Novel multimodal shunt circuit architecture for simultaneous subsonic flutter control and energy scavenging

This paper discusses a new multimodal shunt circuit architecture for simultaneous subsonic flutter control and energy scavenging for aerospace, mechanical, etc. The system includes a finite element electromechanical modeling approach to investigate a multi-layer composite plate with an embedded piezoelectric. We construct a resonant shunt circuit in parallel, utilizing a parallel shunt circuit with two modes operating in parallel to dampen unwanted vibrations. This architecture allows us to extract energy from the plate and damp unwanted vibrations, which ideally relates to subsonic flutter. The finite element model accounts for the structural dynamics of the plate and the piezoelectric dynamics, but also allows us to tune the energy dissipation and scavenging process.
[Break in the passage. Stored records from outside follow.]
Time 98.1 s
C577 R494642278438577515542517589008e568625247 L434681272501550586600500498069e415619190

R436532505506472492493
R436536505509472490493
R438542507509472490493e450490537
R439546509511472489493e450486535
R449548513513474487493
The resonant shunt circuit is tuned to specific frequencies and therefore aids the dissipation of energy from the vibration modes and dampens any unwanted oscillation. The study provides a comprehensive description of tuning the shunt circuit and describes the performance of the system under varying flow conditions. To describe how the piezoelectric plate will be subjected to airflow, a diagram was included that provides a good opportunity to visualize part of this system's mechanics. As shown, the presented results indicate that this implementable structure represents innovative advancements in flutter control and energy harvesting and is an exciting opportunity for further work on adaptive structures within aerospace, automotive, and energy-efficient industries.